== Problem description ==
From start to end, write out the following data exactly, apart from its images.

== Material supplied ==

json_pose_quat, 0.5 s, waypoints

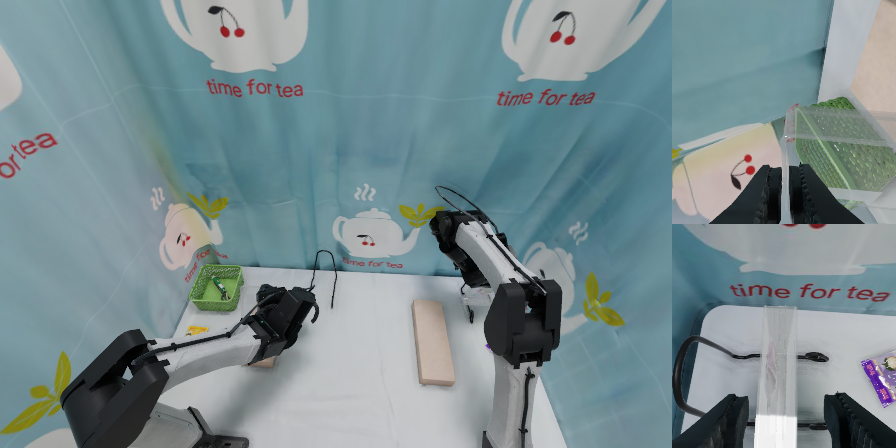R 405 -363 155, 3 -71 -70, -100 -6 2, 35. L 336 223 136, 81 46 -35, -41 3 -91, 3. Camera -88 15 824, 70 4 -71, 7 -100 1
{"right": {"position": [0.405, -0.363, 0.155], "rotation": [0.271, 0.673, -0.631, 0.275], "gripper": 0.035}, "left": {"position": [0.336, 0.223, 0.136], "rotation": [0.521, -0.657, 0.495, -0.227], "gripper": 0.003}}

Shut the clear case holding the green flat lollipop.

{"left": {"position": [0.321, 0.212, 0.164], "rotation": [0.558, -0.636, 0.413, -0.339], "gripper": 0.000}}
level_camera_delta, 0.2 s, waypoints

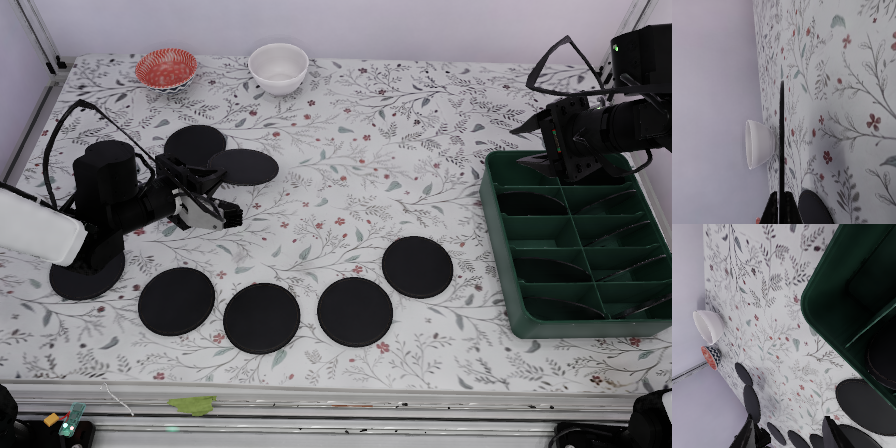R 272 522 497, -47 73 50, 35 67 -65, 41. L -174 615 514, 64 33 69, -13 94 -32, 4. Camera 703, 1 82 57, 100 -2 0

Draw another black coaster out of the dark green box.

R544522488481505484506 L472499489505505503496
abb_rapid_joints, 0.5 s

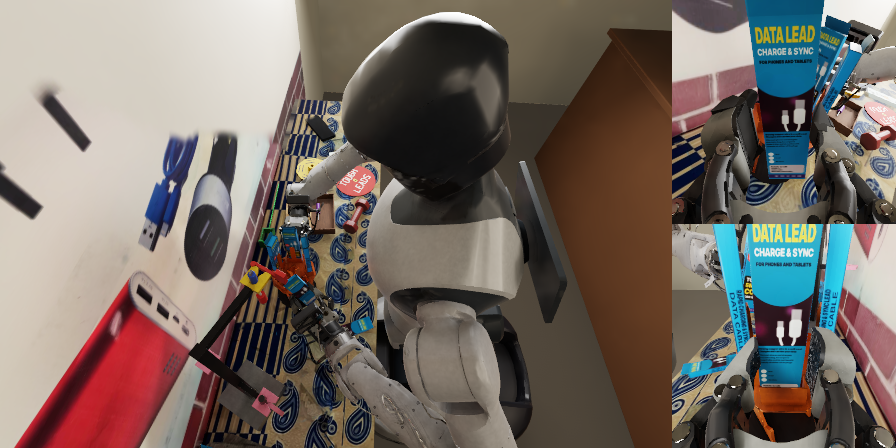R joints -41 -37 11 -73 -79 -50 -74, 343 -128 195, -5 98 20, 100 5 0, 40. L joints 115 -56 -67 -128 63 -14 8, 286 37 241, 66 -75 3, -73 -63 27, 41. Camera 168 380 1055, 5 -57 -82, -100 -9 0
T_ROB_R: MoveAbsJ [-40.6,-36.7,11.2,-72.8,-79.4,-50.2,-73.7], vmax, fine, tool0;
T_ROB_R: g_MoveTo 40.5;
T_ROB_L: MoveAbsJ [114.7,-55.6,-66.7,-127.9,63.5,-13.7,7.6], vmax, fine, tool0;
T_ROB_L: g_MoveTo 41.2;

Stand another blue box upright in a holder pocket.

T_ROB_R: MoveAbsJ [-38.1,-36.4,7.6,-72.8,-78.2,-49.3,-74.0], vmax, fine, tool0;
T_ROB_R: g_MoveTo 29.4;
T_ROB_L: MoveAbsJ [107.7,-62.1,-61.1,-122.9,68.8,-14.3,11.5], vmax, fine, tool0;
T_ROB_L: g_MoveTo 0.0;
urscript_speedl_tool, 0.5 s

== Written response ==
json_pose_quat, 0.5 s, waypoints

R 405 -363 155, 3 -71 -70, -100 -6 2, 35. L 336 223 136, 81 46 -35, -41 3 -91, 3. Camera -88 15 824, 70 4 -71, 7 -100 1
{"right": {"position": [0.405, -0.363, 0.155], "rotation": [0.271, 0.673, -0.631, 0.275], "gripper": 0.035}, "left": {"position": [0.336, 0.223, 0.136], "rotation": [0.521, -0.657, 0.495, -0.227], "gripper": 0.003}}

Shut the clear case holding the green flat lollipop.

{"left": {"position": [0.321, 0.212, 0.164], "rotation": [0.558, -0.636, 0.413, -0.339], "gripper": 0.000}}
level_camera_delta, 0.2 s, waypoints

R 272 522 497, -47 73 50, 35 67 -65, 41. L -174 615 514, 64 33 69, -13 94 -32, 4. Camera 703, 1 82 57, 100 -2 0

Draw another black coaster out of the dark green box.

R544522488481505484506 L472499489505505503496
abb_rapid_joints, 0.5 s

R joints -41 -37 11 -73 -79 -50 -74, 343 -128 195, -5 98 20, 100 5 0, 40. L joints 115 -56 -67 -128 63 -14 8, 286 37 241, 66 -75 3, -73 -63 27, 41. Camera 168 380 1055, 5 -57 -82, -100 -9 0
T_ROB_R: MoveAbsJ [-40.6,-36.7,11.2,-72.8,-79.4,-50.2,-73.7], vmax, fine, tool0;
T_ROB_R: g_MoveTo 40.5;
T_ROB_L: MoveAbsJ [114.7,-55.6,-66.7,-127.9,63.5,-13.7,7.6], vmax, fine, tool0;
T_ROB_L: g_MoveTo 41.2;

Stand another blue box upright in a holder pocket.

T_ROB_R: MoveAbsJ [-38.1,-36.4,7.6,-72.8,-78.2,-49.3,-74.0], vmax, fine, tool0;
T_ROB_R: g_MoveTo 29.4;
T_ROB_L: MoveAbsJ [107.7,-62.1,-61.1,-122.9,68.8,-14.3,11.5], vmax, fine, tool0;
T_ROB_L: g_MoveTo 0.0;
urscript_speedl_tool, 0.5 s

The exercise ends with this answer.